Steve Brady may like to imagine that Three Mile Island never looked like hurting anyone but the fact remains that the U.S. Government at one stage planned to evacuate half-a-million people within a 20-mile radius; that nearly three years after the accident the structure is still full of radioactive water and gas and no one seems to know how long it will take to clean up; and that following the accident the infant mortality rate within a 10-mile radius doubled, and that thyroid abnormalities in babies is now- five times the national average.

Steve Brady is also incorrect when he states that nuclear power has never killed anyone. During the last two years the British nuclear industry has settled claims, in and out of court, for damages to widows of men who contracted cancer whilst working at nuclear plants.

In nuclear reactors there may well be safety precautions on safety precautions, but like every other mechanical device things can go wrong, either because of technical error, human error or a combination of both. No mechanical device is infallible. Aircraft are designed not to crash ― but they do.

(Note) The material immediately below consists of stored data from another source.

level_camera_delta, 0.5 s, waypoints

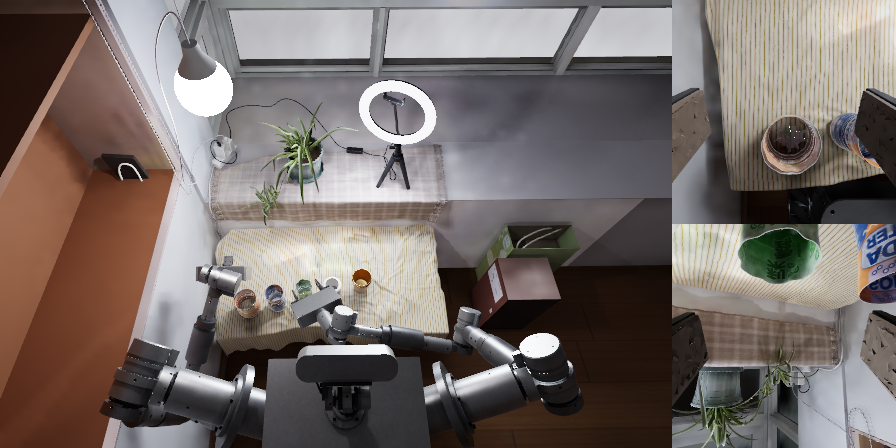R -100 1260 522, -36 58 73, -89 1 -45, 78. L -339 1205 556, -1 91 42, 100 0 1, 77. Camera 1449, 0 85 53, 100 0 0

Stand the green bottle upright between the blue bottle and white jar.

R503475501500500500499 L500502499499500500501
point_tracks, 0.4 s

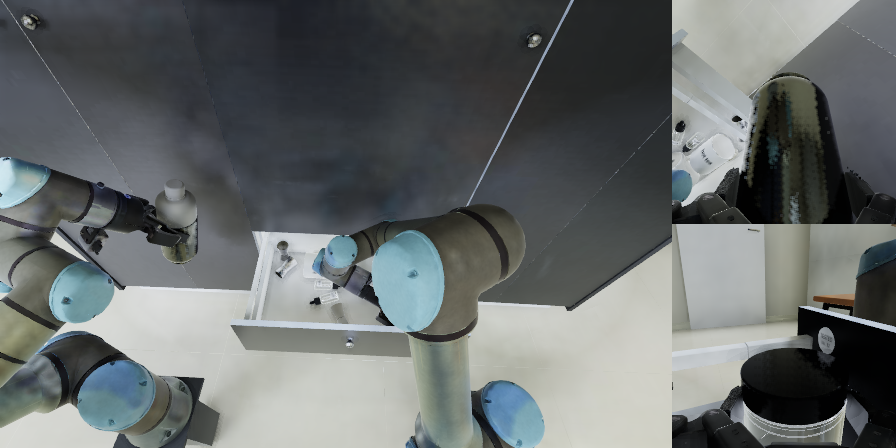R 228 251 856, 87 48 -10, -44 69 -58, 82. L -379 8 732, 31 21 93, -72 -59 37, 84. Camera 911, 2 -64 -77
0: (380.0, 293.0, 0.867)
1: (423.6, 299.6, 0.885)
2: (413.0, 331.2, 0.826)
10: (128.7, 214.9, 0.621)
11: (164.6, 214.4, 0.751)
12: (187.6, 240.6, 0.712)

Nuclear accidents have occurred and will continue to occur. It is not a question of if but of when. And where. And how bad?

In conclusion it should be remembered that if a reactor in Britain has a core meltdown, and if the winds are blowing towards heavily populated areas, hundreds of thousands will die from cancer because of radiation, and the contaminated area will have to be evacuated for years.

We are running the risk of this for a mere 7% of our delivered energy needs. Does it make sense?

Britain's continuing and expanding nuclear power programme is a dangerous and expensive folly. The National Front must follow the example of Radical Nationalist movements in the USA and Europe and oppose nuclear power.